Rove’s contribution to political strategy (mobilise the “base,” pretend that independent voters don’t really exist) wasn’t really terribly insightful or really all that new, and it proved to be good for relatively short-term gains.  He did not build the structures necessary for the major realignment he purportedly wanted to create, but engaged in triangulation and the kind of petty symbolic politics in which Clinton trafficked.  The difference is that where Clinton used such small-time symbolic political gestures (e.g., support for school uniforms) to broaden Democratic appeal, Rove and Bush took the path of vilifying domestic opponents to such an extent that they ended up implicitly (and sometimes explicitly) vilifying and/or alienating large swing-voting blocs.  When in wartime and when belonging to a party reputedly competent in foreign policy and military matters, you can get away with this approach for a while, but once that image of competence vanishes you will suddenly find that your “clever” strategy of base mobilisation to the exclusion of almost everything else was not really very clever at all. 

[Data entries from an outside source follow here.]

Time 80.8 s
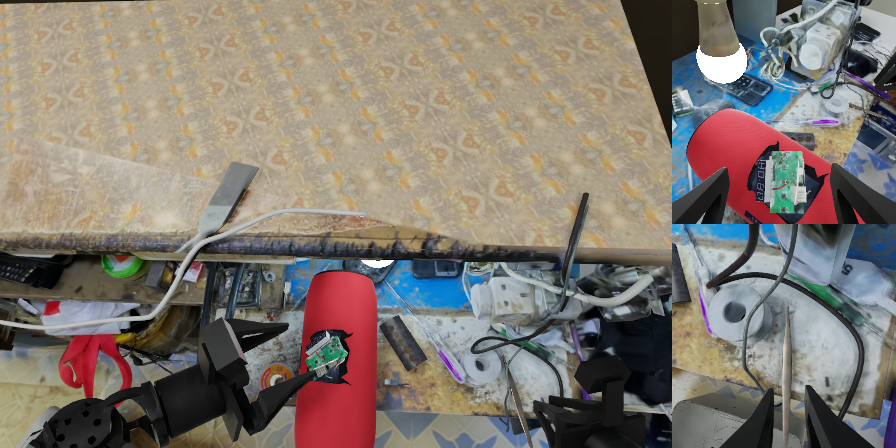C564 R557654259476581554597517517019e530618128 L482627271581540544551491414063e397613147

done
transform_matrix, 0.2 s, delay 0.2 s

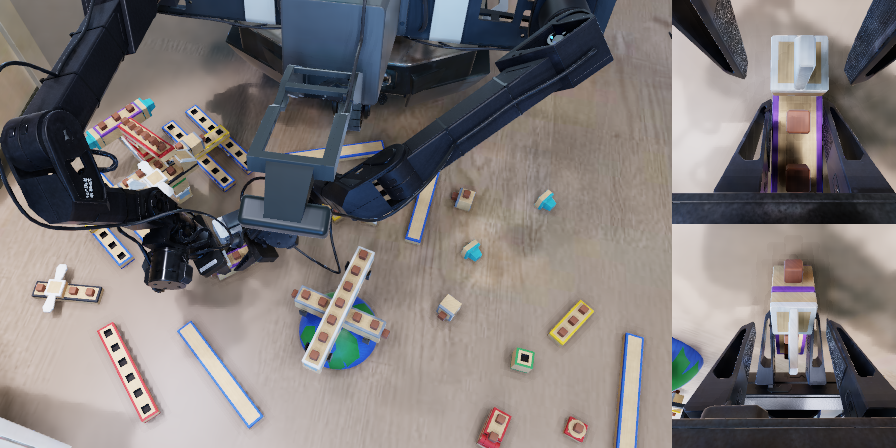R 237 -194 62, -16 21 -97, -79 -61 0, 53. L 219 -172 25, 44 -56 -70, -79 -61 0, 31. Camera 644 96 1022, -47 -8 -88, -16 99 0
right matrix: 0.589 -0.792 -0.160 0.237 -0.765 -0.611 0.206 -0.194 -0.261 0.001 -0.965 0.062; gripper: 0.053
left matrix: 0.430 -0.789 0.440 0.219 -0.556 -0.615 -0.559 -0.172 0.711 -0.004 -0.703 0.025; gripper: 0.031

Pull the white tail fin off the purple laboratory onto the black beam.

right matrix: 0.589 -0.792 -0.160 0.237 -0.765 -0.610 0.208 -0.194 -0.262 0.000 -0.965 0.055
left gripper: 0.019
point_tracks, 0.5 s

The truly pathetic thing about the Rove approach is that the administration he helped get elected and re-elected has pursued policies that almost uniformly do not serve the interests of the core constituencies on whose support Rove placed so much importance.  He has managed to duplicate Hillary Clinton’s bad combination of extreme liberal image/actually centrist politics, but he has had Bush take it even farther.  That is, Bush endorses policies that are wildly at odds with his core constituencies’ desires while cultivating a reputation for being an insane far-out extremist who appeals to the most dangerous fringes.  Symbolically in many ways, Bush has sought to portray himself as fiercely conservative (hence all of the disillusionment and shock expressed by many pundits as they have discovered that he is not, in fact, conservative) while governing as the reincarnations of Wilson and LBJ combined.  The utterly superficial and meaningless nature of Bush’s symbolic appeals ought to have been obvious, but for many on the left it was simply too perfect to have a real Texan evangelical conservative as a foil for their arguments.  That he was actually an Eastern transplant Ivy Leaguer who loved business interests and the mass immigration that they wanted did not, could not, get in the way of the caricature, because that caricature was so satisfying.  Everyone (except actual conservative Christians) got something out of perpetuating this farce: Bush won reflexive conservative support as soon as liberals began bashing Bush for his evangelicalism and supposed conservatism, while the liberals had an ideal target and someone onto whom they could project all of their baroque and crazy fears of incipient Southern-fried theocracy.  His manipulation and their irrationality were a natural fit.  It hardly required a genius to pursue this strategy, which was good news for Bush, because he certainly didn’t have a genius advising him.